The pathway to abolition of the death penalty in PNG may well be obscured by the socio-political environment but that’s not to disregard the remarkably longstanding de facto moratorium conditions and the region’s predominantly abolitionist status. Dr Pascoe suggests that the adoption of abolitionist criteria by the majority of the Pacific Islands may be attributable to the period at which independence was asserted; colonising powers by then having begun to embark upon the abolitionist project themselves. These are certainly matters that warrant further investigation and it was a pleasure to welcome Dr Pascoe’s contributions, these issues being raised in their early form in advance of publication with Dr Andrew Novak (Assistant Professor, George Mason University). Turning to international mechanisms relevant to PNG and Tonga, it was readily agreed that the UPR process is ‘an excellent addition to the tools at the disposal of the international community’.

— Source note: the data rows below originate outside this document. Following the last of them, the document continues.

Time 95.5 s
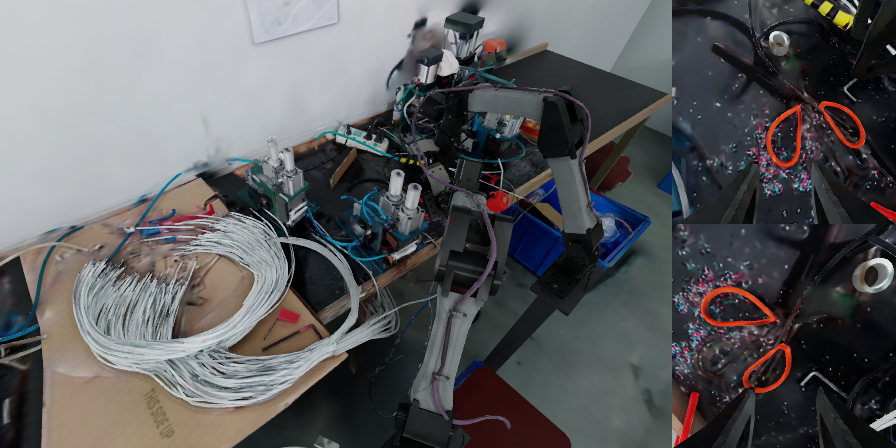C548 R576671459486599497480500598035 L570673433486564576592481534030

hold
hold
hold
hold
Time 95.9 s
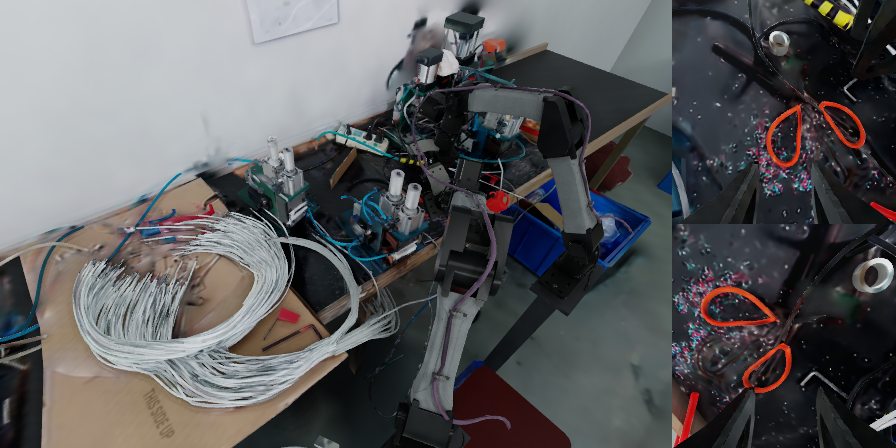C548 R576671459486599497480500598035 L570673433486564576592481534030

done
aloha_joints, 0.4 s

We should expect that the November session will be utilised productively by the anti-death penalty movement, by those within government and civil society, with an expectation that PNG more directly undertakes to pursue an abolitionist trajectory.

Eleos Justice recognises that local human rights advocates are best equipped to lead and implement the reform agenda in PNG. In collaboration with CPJP and other colleagues throughout the World Coalition Against the Death Penalty, we’re committed to forging sustainable relationships with local organisations, contributing to the development of domestic and regional networks, and acting as a conduit to international forums concerned with abolition of the death penalty.